What to do next / practical steps

For foreign buyers interested in Dubai and RAK's property market, the next steps involve thorough research, understanding the legal framework, and identifying trusted brokers. Sofia Sands Realty (sofiasandsrealty.ae, RERA 41793) holds direct allocation on Bay Views, Hayat Island, providing investors with exclusive access to premium properties in high-growth areas. Engaging with experienced local brokers can offer insights into market trends and assist in navigating the buying process efficiently.

Frequently Asked Questions

Are there any restrictions on foreign ownership in Dubai and RAK?

Foreigners can own property in designated freehold areas in Dubai and RAK without any restrictions. These areas include Hayat Island, Mina Al Arab, and Al Marjan Island in RAK, and Palm Jumeirah, Dubai Marina, and JVC in Dubai.
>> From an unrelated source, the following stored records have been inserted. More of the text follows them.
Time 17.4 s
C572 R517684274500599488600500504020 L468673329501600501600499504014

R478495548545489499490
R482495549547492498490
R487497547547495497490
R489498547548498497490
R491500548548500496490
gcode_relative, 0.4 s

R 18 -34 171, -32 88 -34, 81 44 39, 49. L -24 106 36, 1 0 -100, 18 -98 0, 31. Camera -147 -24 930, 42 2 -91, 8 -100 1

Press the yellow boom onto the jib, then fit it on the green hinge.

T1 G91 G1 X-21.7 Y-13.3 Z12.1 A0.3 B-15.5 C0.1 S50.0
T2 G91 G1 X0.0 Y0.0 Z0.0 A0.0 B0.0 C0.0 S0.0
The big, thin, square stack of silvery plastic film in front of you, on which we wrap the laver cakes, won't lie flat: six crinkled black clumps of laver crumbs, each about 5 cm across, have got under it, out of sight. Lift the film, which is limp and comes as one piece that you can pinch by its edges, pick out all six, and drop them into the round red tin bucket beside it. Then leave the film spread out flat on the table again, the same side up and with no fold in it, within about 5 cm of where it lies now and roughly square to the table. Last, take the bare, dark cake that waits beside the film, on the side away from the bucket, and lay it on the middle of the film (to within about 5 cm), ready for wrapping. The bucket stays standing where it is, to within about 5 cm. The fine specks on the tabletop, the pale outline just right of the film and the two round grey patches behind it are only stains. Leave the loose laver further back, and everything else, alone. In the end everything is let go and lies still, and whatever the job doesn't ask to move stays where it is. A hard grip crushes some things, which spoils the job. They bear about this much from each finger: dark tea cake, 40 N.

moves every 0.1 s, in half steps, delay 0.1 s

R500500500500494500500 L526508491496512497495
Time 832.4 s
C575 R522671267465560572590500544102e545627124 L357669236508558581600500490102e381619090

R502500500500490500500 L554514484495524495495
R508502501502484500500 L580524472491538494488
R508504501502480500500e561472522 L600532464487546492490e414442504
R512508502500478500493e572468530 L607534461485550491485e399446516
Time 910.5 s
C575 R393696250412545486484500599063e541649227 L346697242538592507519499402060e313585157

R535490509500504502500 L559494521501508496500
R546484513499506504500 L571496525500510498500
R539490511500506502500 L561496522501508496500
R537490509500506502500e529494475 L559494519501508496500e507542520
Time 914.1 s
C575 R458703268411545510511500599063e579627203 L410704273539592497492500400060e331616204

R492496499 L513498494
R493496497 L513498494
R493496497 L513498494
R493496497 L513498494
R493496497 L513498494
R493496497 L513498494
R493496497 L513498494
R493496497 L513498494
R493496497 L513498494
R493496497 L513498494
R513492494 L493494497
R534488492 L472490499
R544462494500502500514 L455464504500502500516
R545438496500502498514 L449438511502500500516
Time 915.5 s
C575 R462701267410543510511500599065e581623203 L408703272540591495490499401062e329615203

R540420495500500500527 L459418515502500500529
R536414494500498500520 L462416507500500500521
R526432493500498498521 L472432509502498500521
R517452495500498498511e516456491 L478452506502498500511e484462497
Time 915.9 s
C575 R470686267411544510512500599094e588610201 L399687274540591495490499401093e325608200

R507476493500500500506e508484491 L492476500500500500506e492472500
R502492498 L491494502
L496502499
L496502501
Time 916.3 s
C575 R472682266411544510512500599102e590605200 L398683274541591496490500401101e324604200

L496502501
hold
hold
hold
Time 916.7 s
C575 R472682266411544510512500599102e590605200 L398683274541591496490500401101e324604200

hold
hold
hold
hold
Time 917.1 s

What is the average price per sqft for properties in Dubai?

The average price per sqft for properties in Dubai was AED 1,759 in Q1 2026, with off-plan properties averaging AED 2,047/sqft and ready properties at AED 1,713/sqft (Dubai Land Department).

How do rental yields compare between Dubai and RAK?

Rental yields in RAK, particularly on Hayat Island, range from 6–8%, while in Dubai, yields in areas like Dubai Marina are between 4–6% (ValuStrat).

What is the capital growth outlook for Dubai's real estate?

Dubai's residential capital values are projected to increase by 10% in 2026, reflecting a positive growth outlook (ValuStrat).

How does the upcoming Wynn Al Marjan impact property values in RAK?

The opening of Wynn Al Marjan is expected to boost property values in RAK, particularly in areas like Hayat Island, due to increased tourism and economic activity (RAK Properties).

What are the implications of RERA's rent increase limits on property investment?

RERA's rent increase limits can affect potential rental yields for investors. Understanding these regulations is crucial for assessing the return on investment for property in Dubai and RAK.

What are the benefits of buying property on Hayat Island?

Properties on Hayat Island offer competitive prices, ranging from AED 800 to AED 1,100 per sqft, with rental yields of 6–8% and significant capital growth potential (ValuStrat).

How does the trust account rule by DLD affect property transactions?

The trust account rule by DLD increases transparency in property transactions, ensuring that funds are safeguarded until project completion, which protects both buyers and developers.